As a solution to these personal information issues, the initial approach was to use DATA SHADOWING, which makes the owner of the data anonymous. However, even if names are deleted, it is still possible to easily identify individuals when there is a large amount of personal information, so this method still has problems. To solve this problem, Alex Sandberg took a different approach. He argued that while personal data should be made available for use, the data provider and user must first reach an agreement on how it will be used. Based on this, he proposed three principles: “prior notice and prior consent,” “the right of individuals to control their own data,” and “data should be aggregated before being sent to third parties.” Integrating data means grouping people with similar tendencies into specific groups so that they cannot be identified from the data, and then analyzing and utilizing only the data of the group. In fact, the UK’s big data policy, MIDATA, is based on similar logic and has been well received by society.

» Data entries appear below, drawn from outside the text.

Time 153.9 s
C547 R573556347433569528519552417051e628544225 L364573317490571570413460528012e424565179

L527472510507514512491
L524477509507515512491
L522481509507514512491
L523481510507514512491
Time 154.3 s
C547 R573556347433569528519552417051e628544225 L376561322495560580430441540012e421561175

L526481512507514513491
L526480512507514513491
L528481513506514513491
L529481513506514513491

Today, the use of big data is becoming more and more powerful and is becoming a hot keyword of the 21st century. Big data is helping in various fields by making things possible that were not possible before, such as plans to prevent accidents and eliminate traffic congestion by collecting data from vehicles in operation to build an intelligent transportation system, and plans to prevent potential risks in advance based on the physiological data of newborns. However, in order for big data to provide better services, ethical issues arising from the use of personal information must be addressed at the societal level, which is currently a hot topic of debate. If good policies for protecting personal information are proposed and social consensus is reached, big data will contribute to improving people’s lives and bring about beneficial changes across society.